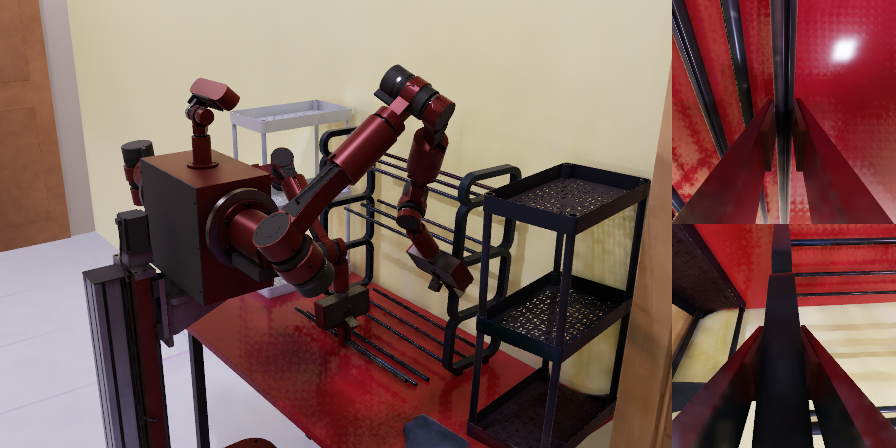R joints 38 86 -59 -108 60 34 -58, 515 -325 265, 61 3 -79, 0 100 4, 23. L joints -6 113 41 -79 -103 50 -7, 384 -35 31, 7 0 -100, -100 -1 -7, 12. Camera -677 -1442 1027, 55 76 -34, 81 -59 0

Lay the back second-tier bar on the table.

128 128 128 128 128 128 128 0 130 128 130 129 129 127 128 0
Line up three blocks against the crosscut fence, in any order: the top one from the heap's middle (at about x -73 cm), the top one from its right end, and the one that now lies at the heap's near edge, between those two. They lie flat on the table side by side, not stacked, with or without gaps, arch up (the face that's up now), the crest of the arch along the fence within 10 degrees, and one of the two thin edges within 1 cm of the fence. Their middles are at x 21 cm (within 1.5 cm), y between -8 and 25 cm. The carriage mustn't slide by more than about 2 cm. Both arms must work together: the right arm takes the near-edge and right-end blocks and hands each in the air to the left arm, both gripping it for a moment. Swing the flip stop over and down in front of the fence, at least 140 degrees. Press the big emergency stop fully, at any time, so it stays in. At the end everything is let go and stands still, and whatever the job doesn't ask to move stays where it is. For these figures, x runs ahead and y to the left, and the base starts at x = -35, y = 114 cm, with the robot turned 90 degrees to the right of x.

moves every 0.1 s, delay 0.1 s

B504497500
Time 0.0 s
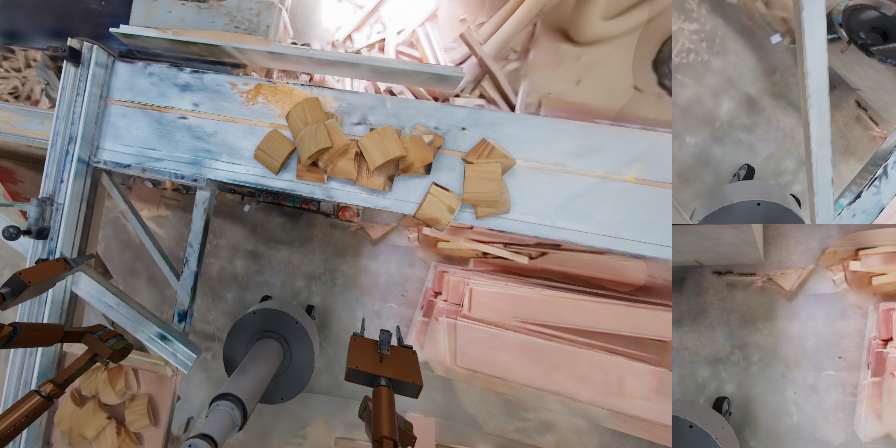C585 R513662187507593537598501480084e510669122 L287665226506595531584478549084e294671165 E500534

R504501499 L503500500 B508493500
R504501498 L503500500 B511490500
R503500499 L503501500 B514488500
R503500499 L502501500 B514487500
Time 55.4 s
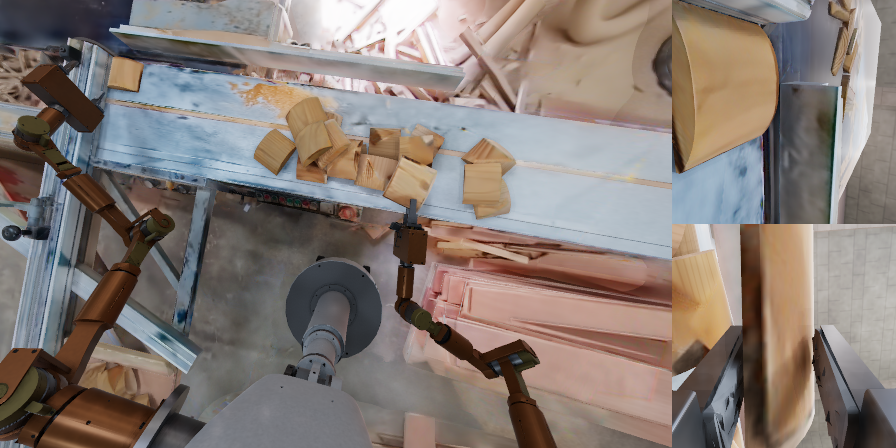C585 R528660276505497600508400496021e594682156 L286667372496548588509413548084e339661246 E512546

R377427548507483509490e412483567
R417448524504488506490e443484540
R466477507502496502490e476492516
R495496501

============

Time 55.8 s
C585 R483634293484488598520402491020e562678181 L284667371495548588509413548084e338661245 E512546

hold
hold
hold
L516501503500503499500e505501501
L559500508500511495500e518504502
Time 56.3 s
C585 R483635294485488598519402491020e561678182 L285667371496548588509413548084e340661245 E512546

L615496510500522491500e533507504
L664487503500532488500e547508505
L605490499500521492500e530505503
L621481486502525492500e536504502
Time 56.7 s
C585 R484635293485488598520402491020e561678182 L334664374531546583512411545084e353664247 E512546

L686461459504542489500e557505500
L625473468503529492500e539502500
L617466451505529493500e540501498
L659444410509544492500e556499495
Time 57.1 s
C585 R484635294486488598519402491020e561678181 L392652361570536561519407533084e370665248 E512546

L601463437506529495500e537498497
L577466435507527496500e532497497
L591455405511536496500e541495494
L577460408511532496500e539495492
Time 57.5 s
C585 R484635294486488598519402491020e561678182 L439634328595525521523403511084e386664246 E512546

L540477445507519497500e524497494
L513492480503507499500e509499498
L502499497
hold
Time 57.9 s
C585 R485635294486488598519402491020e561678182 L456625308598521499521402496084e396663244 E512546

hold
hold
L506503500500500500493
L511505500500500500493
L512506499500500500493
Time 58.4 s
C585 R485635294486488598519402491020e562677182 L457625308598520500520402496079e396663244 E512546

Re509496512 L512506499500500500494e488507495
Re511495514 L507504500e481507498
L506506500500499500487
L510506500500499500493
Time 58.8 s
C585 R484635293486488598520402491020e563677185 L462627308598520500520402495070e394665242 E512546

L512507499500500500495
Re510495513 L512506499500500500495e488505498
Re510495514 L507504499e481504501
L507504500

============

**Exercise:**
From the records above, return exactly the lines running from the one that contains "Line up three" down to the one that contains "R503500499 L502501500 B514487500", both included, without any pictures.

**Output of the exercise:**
Line up three blocks against the crosscut fence, in any order: the top one from the heap's middle (at about x -73 cm), the top one from its right end, and the one that now lies at the heap's near edge, between those two. They lie flat on the table side by side, not stacked, with or without gaps, arch up (the face that's up now), the crest of the arch along the fence within 10 degrees, and one of the two thin edges within 1 cm of the fence. Their middles are at x 21 cm (within 1.5 cm), y between -8 and 25 cm. The carriage mustn't slide by more than about 2 cm. Both arms must work together: the right arm takes the near-edge and right-end blocks and hands each in the air to the left arm, both gripping it for a moment. Swing the flip stop over and down in front of the fence, at least 140 degrees. Press the big emergency stop fully, at any time, so it stays in. At the end everything is let go and stands still, and whatever the job doesn't ask to move stays where it is. For these figures, x runs ahead and y to the left, and the base starts at x = -35, y = 114 cm, with the robot turned 90 degrees to the right of x.

moves every 0.1 s, delay 0.1 s

B504497500
Time 0.0 s
C585 R513662187507593537598501480084e510669122 L287665226506595531584478549084e294671165 E500534

R504501499 L503500500 B508493500
R504501498 L503500500 B511490500
R503500499 L503501500 B514488500
R503500499 L502501500 B514487500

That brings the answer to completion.